Memcached vs DB Cache Comparison

Today I’m going to talk about some performance considerations about web applications and the advantages of having a memory cache.

Introduction

As noted in my previous memcached post, for most applications, there is some data that can be cached in a local cache, so you don’t have to query it every time a users enters your site, as the exchange rates example in my previous post.
For the exchange rates example, you could choose to store the values locally in several formats, you may choose to store the data in a temporal file in the local file system, a database, a memory cache, or whatever comes to your mind, so you don’t need to query the external service again for the rest of the day.
Sometimes, if you already have a DB running that is used by your application, you may want to reuse that in order to store the temporal data, so you don’t need to install any additional applications, for example memcached. As a developer, it may sometimes become a hard task to convince the sysadmin to install a new software in the environment.
In this post I’ll compare the performance between using a local DB as a cache (Postgre SQL) and a memory cache (Memcached). You may use these comparisons as an argument to move to a memory cache (I mention memcached, but there are more, some I mentioned in my previous post, but you can find more using your preferred search engine 😉 ).

Test Environment

For the test environment I installed a local Postgre SQL sever and a Memcached server, both were running simultaneously during the tests.
For every test I inserted a total of 10000 keys and then read them sequentially. After that, I compared the inserts/second and reads/second and made a graph for each test case. The variables considered were: length of the key (10 to 250 characters), size of value object (10KB to 1MB) and the quantity of threads (1 to 40). This means, the horizontal axis represents the variable, and the vertical axis shows the insertions or reads per second, depending the case.
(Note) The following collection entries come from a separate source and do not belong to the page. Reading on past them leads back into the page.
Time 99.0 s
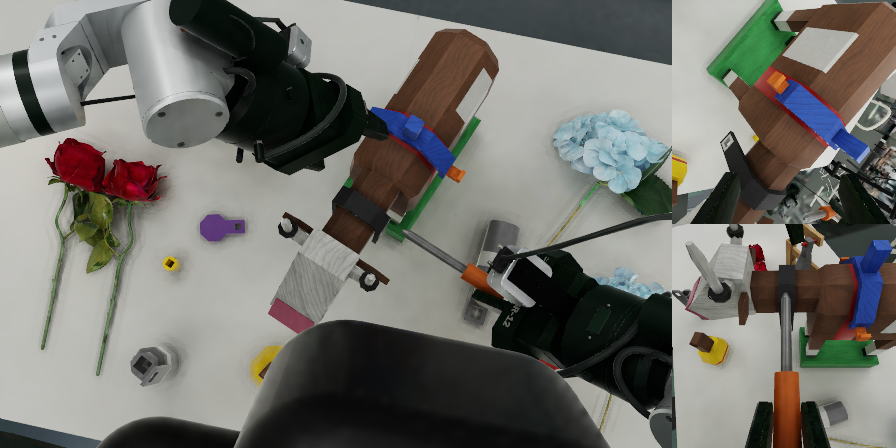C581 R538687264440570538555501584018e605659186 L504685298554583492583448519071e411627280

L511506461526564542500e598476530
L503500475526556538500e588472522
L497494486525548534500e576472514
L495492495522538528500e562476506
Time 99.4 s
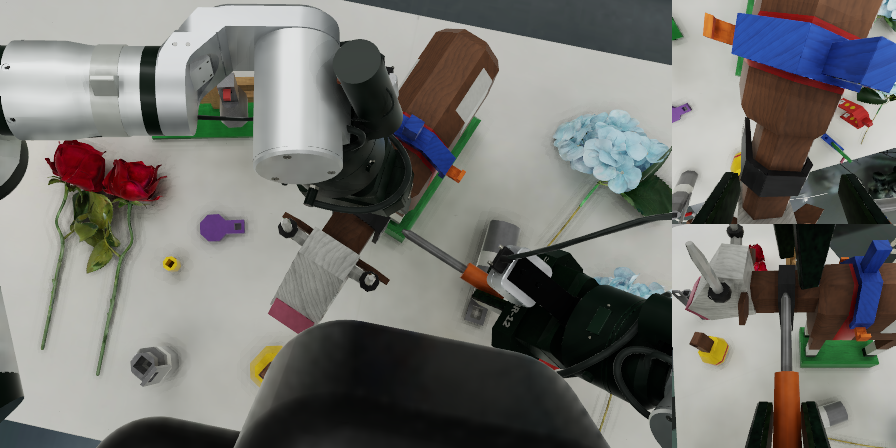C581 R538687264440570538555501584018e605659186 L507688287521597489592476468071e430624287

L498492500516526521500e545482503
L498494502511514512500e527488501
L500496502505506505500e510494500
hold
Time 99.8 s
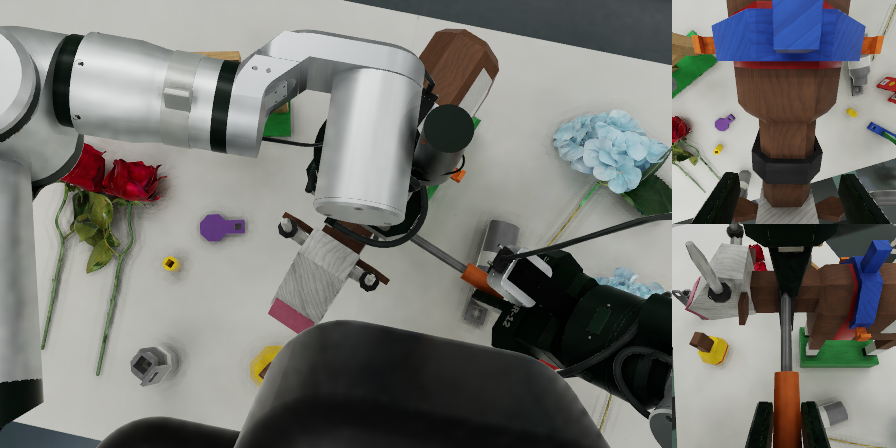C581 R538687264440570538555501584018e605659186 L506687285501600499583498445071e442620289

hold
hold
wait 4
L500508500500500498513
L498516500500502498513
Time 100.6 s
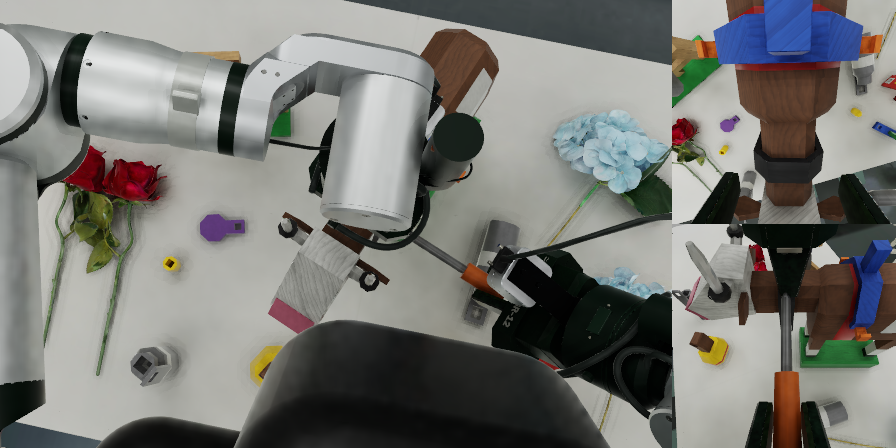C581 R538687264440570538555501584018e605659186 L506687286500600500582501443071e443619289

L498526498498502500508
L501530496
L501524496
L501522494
You can find the source code of the tests here. I didn’t develop the source with the intention of sharing it afterwards, so it may be incomplete (the DB cache only has the put and get methods implemented, not the delete or flush) and a bit hard to read if you don’t speak Spanish. If you want to read it and have questions just ask in the comments.

Test Results

Variable length of key

In this test, the variable is the length of the key. The object size is fixed to 6kB. According to memcached, the limit length is 256 characters, so I wondered how this limit affects performance. Here you can see that when adding keys longer than 200 characters, the number of insertions/sec decreases significantly for memcached (red line).

The same tests running against the DB (blue line) show almost a constant number of insertions and reads per second, but far less than memcached. The peak insertions/second in the case of Memcached is 14700 whereas for the DB it is 350.
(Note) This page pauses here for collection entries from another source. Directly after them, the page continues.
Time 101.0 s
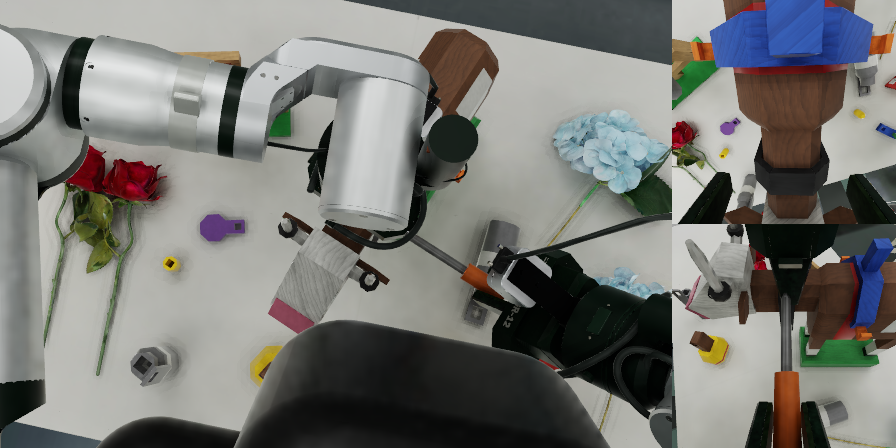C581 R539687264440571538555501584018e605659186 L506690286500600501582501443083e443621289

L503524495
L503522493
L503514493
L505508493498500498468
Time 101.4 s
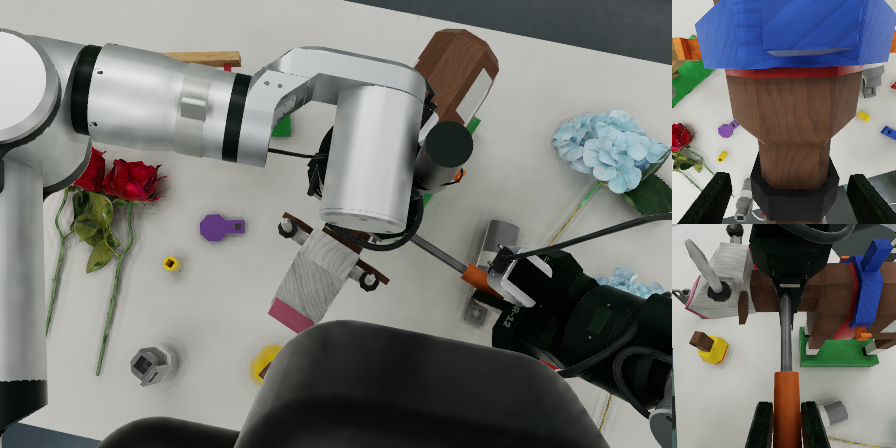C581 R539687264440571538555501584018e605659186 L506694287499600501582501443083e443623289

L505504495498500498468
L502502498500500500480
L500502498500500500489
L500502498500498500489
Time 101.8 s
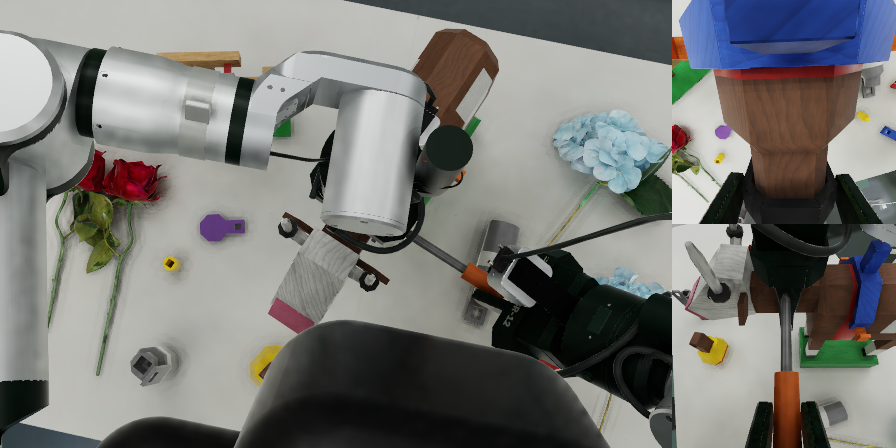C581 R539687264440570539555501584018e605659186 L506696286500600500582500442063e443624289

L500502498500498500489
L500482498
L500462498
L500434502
The reads per second for memcached is more than 3 times the amount of the DB.

Variable object size

In this case the variable is the object size, from 10kB to 1MB. The key length is fixed to 100 characters.
It is very clear how the performance drops in both cases as the size of the inserted object increases. The biggest size inserted is 1MB, since this is the limit for Memcached.

Variable length of key

This last case fixes the length of the key to 100 characters and the size to 6kB. The variable is the number of threads used to read the keys. Every one of these threads read all the 10000 keys stored previously in the cache. In this case, only the read part is important, since the objects are inserted only once into the cache.
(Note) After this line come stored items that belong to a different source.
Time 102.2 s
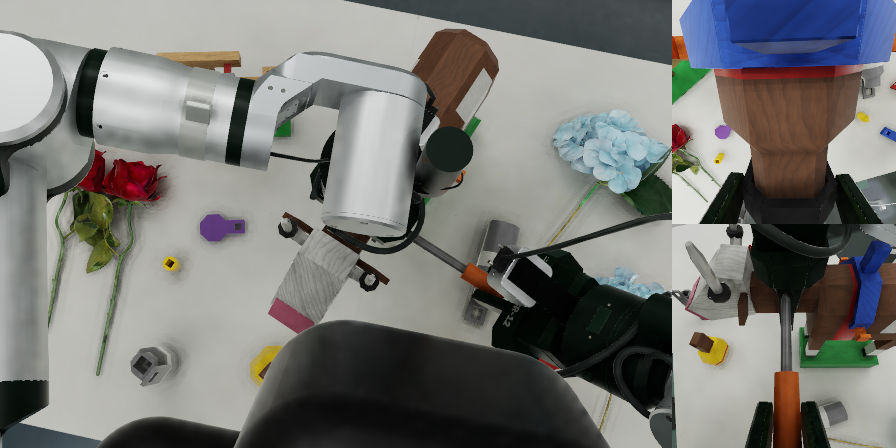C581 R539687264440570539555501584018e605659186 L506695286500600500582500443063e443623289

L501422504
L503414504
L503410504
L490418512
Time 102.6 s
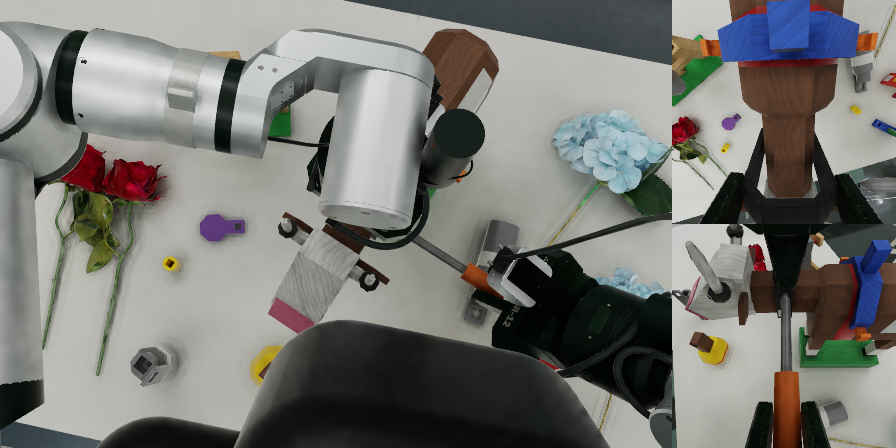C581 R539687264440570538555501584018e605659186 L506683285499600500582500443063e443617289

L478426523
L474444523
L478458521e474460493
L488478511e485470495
Clearly, the reads/second limit for the DB is reached very fast, this is, using more than 4 threads, the reads/sec remain constant between 1500 and 2000.
For memcached, this limit is not reached and adding more threads increases the number of reads/sec. I didn’t try with more than 40 threads, but this shows that from a performance point of view, a single memcached server can be shared 2 or more applications.

Conclusion

In every case, according to the expected result, the memory cache always performs better than the DB, no matter the variable.
Even though memcached looses performance when using big objects or, when using it in a normal range (e.g.: objects smaller than 500kB) it will perform very nice, and more important is that the memcached server can scale very well and also very easy. If the performance isn’t good enough you can always easily add another memcached server in any server with some spare memory and that’s it, the number of reads and writes per second will increase.

Please note, this comparison is not a formal benchmark between these cache because the tests add some overhead. It is developed in Java, and the Java VM has some time and memory overhead. A more formal benchmark would have to use a small footprint language for the client, for example C or Lua. I used Java because my main point wasn’t to get an exact number of inserts a cache can provide, but to get an approximate improvement percentage when using a memory cache, instead of a DB.

I hope you enjoyed reading the post as much as I enjoyed writing it!

Please let me know if you have any comments or suggestions. I would also like you to share experiences using other memory caches, I am open for alternatives 😉 .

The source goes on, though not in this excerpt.